Under IEEPA, any presidential action must be “necessary” to address the specific “unusual and extraordinary threat” the President has declared. Here they’re challenging tariffs on China imposed in February under the bizarre claim that these are necessary to fight fentanyl and opioids coming into the United States. However there is no logical nexus between an across-the-board tariff on Chinese imports and curbing opioid smuggling. (Indeed, the tariff applies to items brought into the country legally.)

The real reason for the tariffs – in the President’s own telling – is trade deficits and revenue. But the exclusive power to levy taxes and regulate foreign commerce lays with Congress under Article I, Section 8 of the constitution. Transferring a part of that power to the executive must entail an “intelligible principle” that constrains how the president can exercise it.

  • The lawsuit argues that if IEEPA were read to permit unilateral tariff-setting in the name of an “emergency,” then that reading would violate the nondelegation doctrine because it effectively gives the President open-ended power over foreign commerce.
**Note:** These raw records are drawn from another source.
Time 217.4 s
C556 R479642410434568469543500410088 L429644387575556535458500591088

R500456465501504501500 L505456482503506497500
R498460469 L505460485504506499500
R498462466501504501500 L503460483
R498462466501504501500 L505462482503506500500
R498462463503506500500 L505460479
  • Further, Congress has already enacted Section 301 of the Trade Act of 1974 and Section 232 of the Trade Expansion Act governing how and when presidents can impose duties. These lay out procedural requirements (investigations, public hearings, findings, etc.) that haven’t taken place, so the President is not only exceeding authorities granted by Congress he’s short-circuiting limits placed on his own authority.
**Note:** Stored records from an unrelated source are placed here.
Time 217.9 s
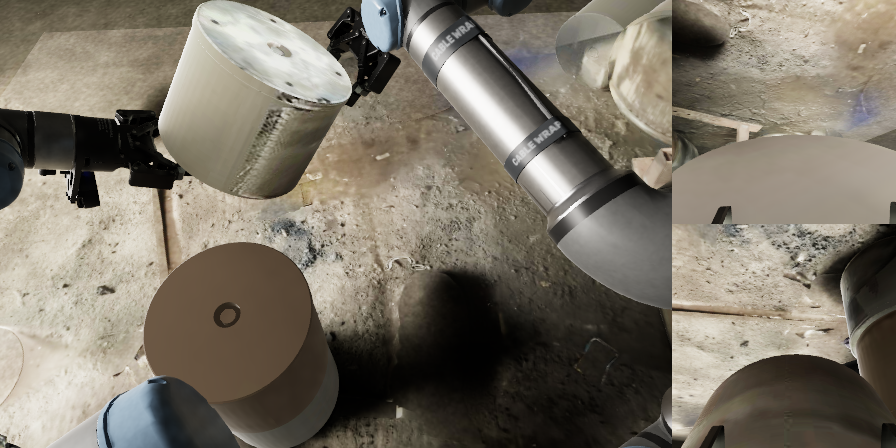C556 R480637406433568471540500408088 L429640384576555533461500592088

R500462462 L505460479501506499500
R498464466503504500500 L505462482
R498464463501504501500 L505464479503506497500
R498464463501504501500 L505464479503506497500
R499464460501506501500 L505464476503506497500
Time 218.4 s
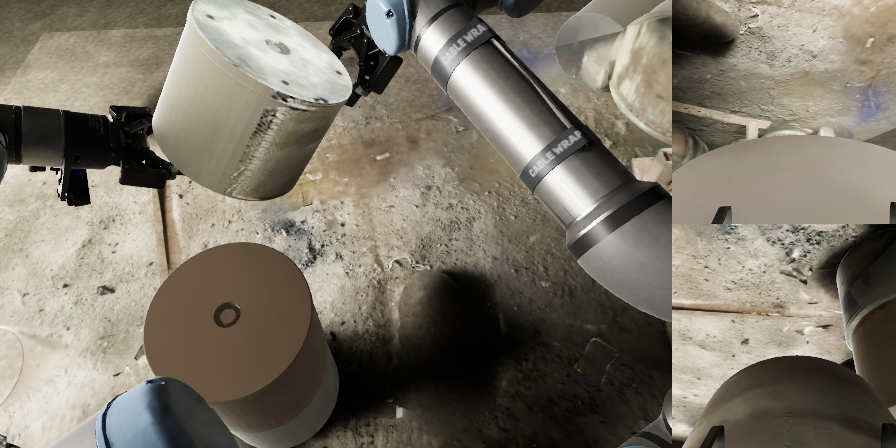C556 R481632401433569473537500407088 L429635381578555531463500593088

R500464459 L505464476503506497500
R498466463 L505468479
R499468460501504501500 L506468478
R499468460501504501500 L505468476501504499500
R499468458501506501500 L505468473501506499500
  • The tariff power is granted to Congress and not to the President, and Supreme Court precedent is clear that the executive can only impose tariffs where Congress has explicitly permitted it.

    That [C]ongress cannot delegate legislative power to the president is a principle universally recognized as vital to the integrity and maintenance of the system of government ordained by the [C]onstitution.”
    Marshall Field & Co. v. Clark, 143 U.S. 649, 692 (1892)
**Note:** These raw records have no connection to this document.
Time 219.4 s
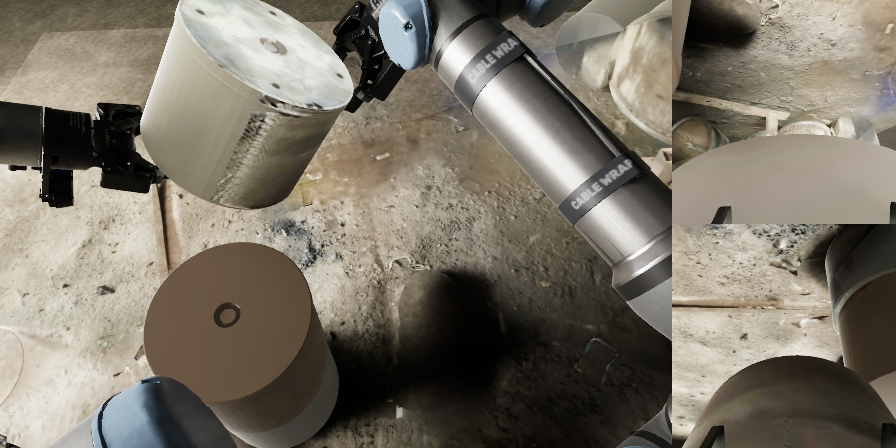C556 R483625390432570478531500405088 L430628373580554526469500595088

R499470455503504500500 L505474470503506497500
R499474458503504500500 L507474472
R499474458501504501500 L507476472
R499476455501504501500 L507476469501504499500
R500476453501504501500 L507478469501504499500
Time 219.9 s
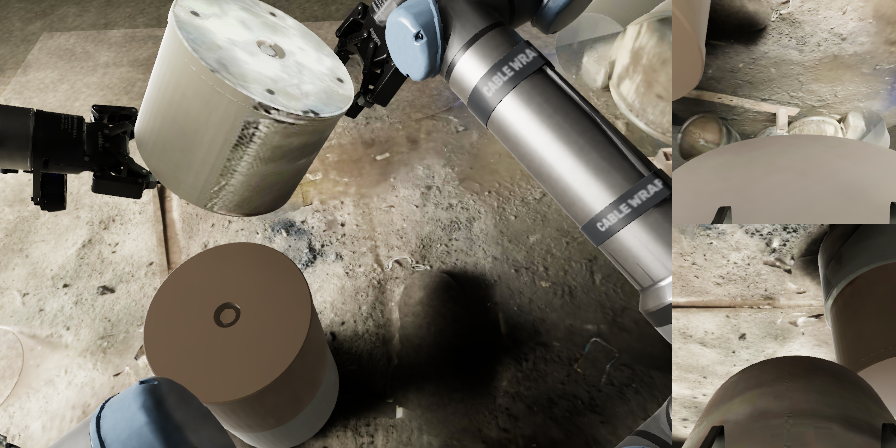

The plaintiff in this case claims standing from direct economic harm caused by raising the cost of importing goods from China, which reduces their profits.

Since IEEPA has never before been interpreted or used to impose universal tariffs, and no president in its nearly 50-year history has attempted it, there’s a strong case that the statutory basis behind the tariffs is flawed.

And the Supreme Court has been especially skeptical of claims of “vast” new executive powers in old statutes unless Congress spoke with unmistakable clarity. The lawsuit’s reliance on the major questions doctrine is a direct way to argue that “IEEPA plainly doesn’t allow new forms of taxation.”

IEEPA does authorize the president to “regulate … transactions” involving foreign countries when an emergency is declared. The administration may argue that “regulate … transactions” or “import restrictions” is broad enough to encompass something functionally akin to a tariff. So the plaintiffs will have to show that a “tax/duty” is different. That shouldn’t be hard, since there are specific procedures for tariffs outlined by Congress which weren’t followed here either, and legislative language clearly refers to tariffs when those are included (and no one ever thought they were included in this status for 50 years until this administration now).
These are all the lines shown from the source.